In any event, in accordance with Brown, we entertain the appeal from the denial of the motion to dismiss indictment 6109.
Appellant claims that he was convicted of murder in the first degree only because the homicide was committed in the perpetration of a robbery of the deceased as prescribed by Code, Art. 27, § 410.[2] For the purpose of decision we accept this premise. He then argues that since proof of the robbery was a necessary element in the proof of the murder in the first degree, upon conviction of murder in the first degree, the crime of robbery of the deceased merged therein. Thus, he urges, he cannot again be tried for that robbery, for by so doing he would be placed twice in jeopardy for the same offense. Parker v. State, 7 Md. App. 167 is dispositive of the question. Parker was convicted of murder in the first degree and the robbery of the deceased with a deadly weapon. It appeared that the finding of murder in the first degree was *316 only by application of the felony murder statute.
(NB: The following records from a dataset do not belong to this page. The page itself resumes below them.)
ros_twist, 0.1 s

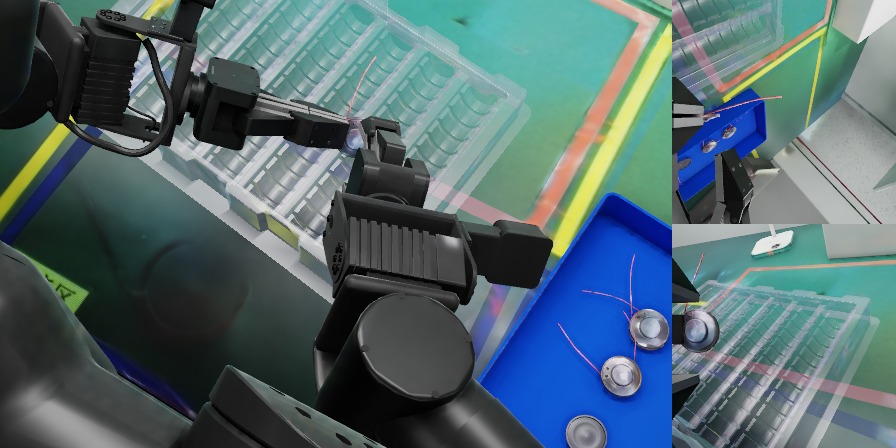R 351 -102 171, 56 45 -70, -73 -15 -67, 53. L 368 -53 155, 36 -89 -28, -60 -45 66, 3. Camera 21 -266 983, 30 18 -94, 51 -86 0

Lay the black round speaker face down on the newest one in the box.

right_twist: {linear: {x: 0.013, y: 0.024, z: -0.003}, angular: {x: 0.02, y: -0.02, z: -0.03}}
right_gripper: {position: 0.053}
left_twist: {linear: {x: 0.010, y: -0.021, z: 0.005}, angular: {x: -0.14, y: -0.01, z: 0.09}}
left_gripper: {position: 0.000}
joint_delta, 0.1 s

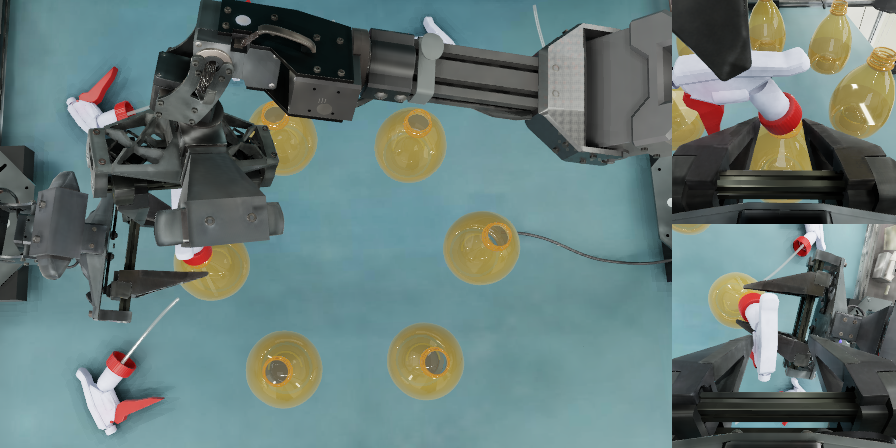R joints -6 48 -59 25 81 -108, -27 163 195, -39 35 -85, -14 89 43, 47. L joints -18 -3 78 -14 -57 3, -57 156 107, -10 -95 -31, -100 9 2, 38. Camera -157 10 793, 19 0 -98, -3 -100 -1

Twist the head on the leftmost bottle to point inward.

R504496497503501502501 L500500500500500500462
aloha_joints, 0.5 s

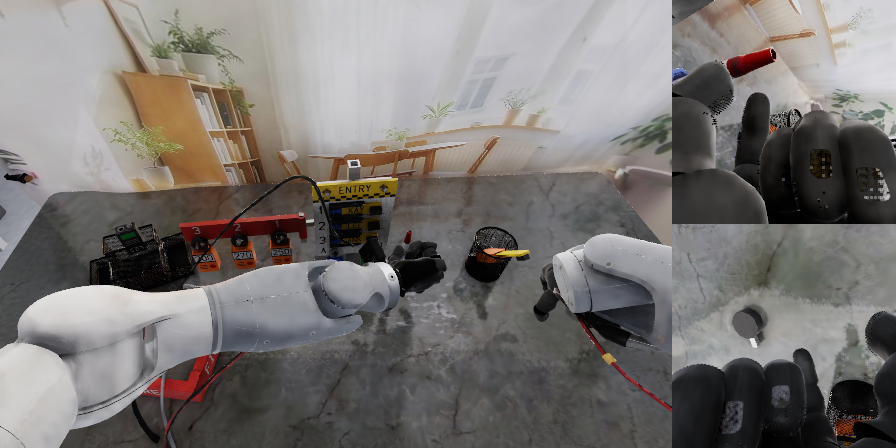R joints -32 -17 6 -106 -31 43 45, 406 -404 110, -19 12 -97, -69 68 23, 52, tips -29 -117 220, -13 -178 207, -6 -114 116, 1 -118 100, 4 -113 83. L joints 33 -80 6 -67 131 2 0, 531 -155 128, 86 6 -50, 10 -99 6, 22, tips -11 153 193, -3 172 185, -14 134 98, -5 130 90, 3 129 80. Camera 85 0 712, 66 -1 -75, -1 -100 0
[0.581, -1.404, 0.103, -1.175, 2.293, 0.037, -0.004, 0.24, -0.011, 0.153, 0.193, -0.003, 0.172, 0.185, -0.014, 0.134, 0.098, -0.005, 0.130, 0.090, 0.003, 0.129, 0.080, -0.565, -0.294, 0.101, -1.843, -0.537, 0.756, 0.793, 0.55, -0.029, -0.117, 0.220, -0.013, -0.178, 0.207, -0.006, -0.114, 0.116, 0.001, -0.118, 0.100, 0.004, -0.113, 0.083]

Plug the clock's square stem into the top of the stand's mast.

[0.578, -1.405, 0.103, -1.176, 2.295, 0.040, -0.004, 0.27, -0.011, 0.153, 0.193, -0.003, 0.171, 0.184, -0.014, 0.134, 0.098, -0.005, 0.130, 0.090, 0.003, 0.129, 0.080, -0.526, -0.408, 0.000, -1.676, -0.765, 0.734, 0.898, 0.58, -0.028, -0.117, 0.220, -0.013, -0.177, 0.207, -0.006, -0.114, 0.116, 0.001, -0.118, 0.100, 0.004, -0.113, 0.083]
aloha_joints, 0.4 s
Parker contended, as appellant here contends, that upon his conviction of murder in the first degree the charge of robbery with a deadly weapon merged therein. We declined to vacate the robbery conviction. We held that the doctrine of merger was not applicable because murder and robbery are separate and distinct offenses. We said, at p. 199:
"Murder is homicide committed with malice aforethought, * * *; it is malice which distinguishes murder from manslaughter. * * *. As `murder in the first degree' is not a crime as such but merely a classification of murder, that the status of a first degree classification may be attained by proof that the murder was committed during the perpetration of a robbery, does not make robbery an essential element of murder and it follows that murder does not necessarily involve robbery. Nor do murder and robbery arise from the same act; the act of taking property from a person by means of force and fear is separate and distinct from the act of firing shots that kill him, even though each is a part of one general transaction and even though evidence as to the robbery is admissible as to the murder." (citations omitted)
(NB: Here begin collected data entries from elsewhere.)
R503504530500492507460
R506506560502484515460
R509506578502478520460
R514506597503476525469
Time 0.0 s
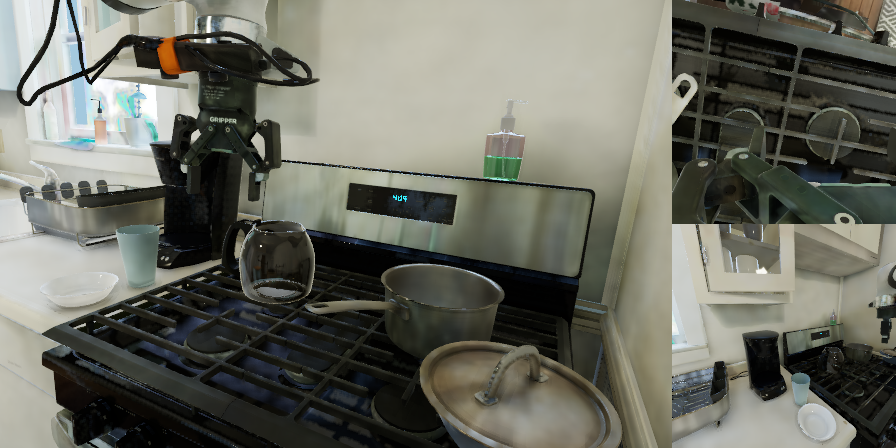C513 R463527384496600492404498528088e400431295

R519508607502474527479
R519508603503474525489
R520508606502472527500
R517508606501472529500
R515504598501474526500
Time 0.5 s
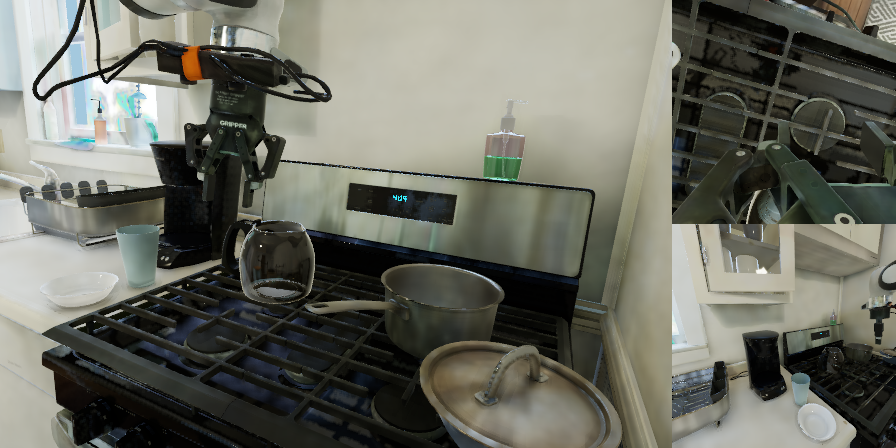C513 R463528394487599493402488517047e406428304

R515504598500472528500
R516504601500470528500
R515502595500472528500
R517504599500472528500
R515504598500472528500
We find that appellant was not placed in jeopardy at the murder trial for the crime of robbery of the murder victim. Therefore he may be tried for the armed robbery of the murder victim and offenses related thereto as charged in indictment 6109. We hold there was no error in the denial of the motion to dismiss indictment 6109.
As to indictment 6108: Appeal dismissed.
As to indictment 6109: Order denying motion to dismiss affirmed.
NOTES
[1] Appellant made no objection to trial proceeding only on indictment 6107 nor did he request the indictments be consolidated for trial. See Rule 734; Stevenson and Borum v. State, 9 Md. App. 152 (1970). Appellant's suggestion of removal went only to indictment 6107.
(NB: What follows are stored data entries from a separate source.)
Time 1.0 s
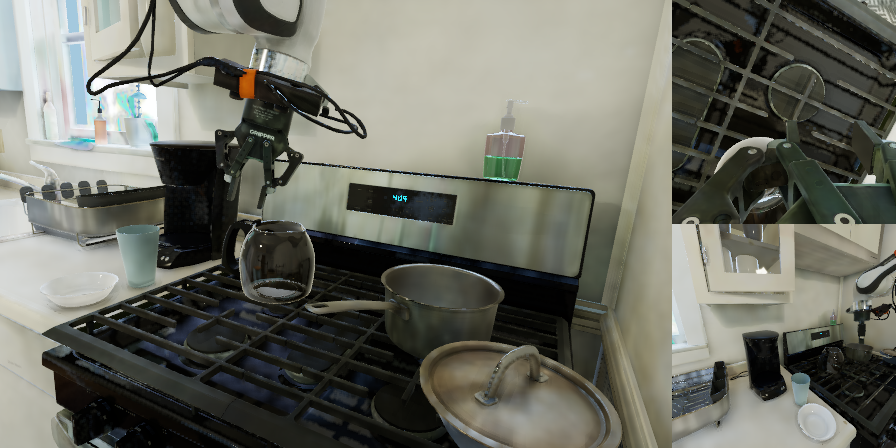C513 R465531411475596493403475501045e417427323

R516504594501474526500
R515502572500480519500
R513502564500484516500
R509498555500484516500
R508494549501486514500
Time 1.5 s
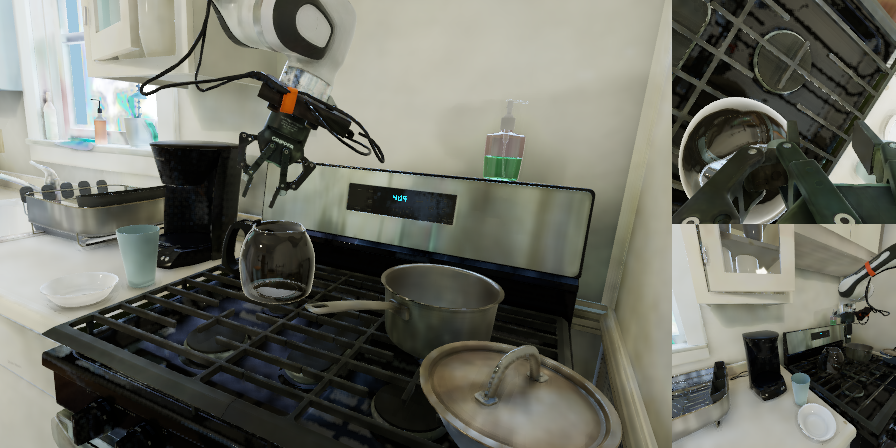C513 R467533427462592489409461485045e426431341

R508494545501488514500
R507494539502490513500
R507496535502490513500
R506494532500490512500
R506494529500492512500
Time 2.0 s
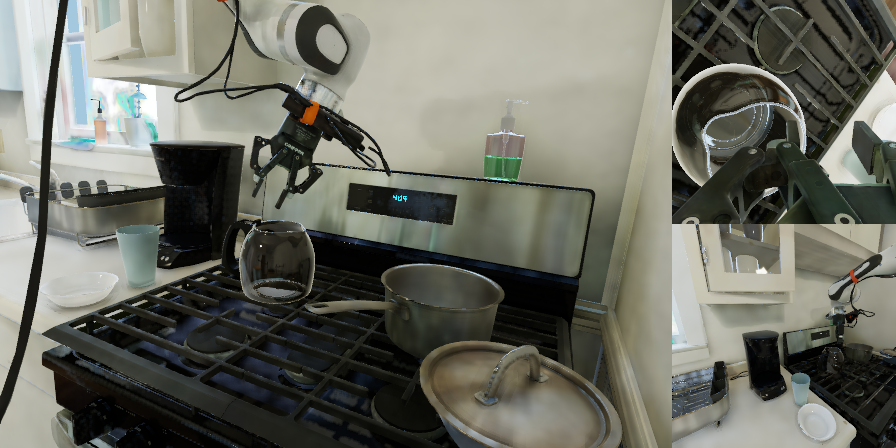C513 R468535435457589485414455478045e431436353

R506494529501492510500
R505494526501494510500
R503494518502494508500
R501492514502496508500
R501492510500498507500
[2] We have held that robbery with a deadly weapon, proscribed by Code, Art. 27, § 488 does not create a new substantive crime of "robbery with a deadly weapon" but merely provides a penalty for the crime of robbery more severe when the robbery is committed with a dangerous and deadly weapon than when it is not. Darby v. State, 3 Md. App. 407, 412-414. Thus robbery with a deadly weapon is within § 410.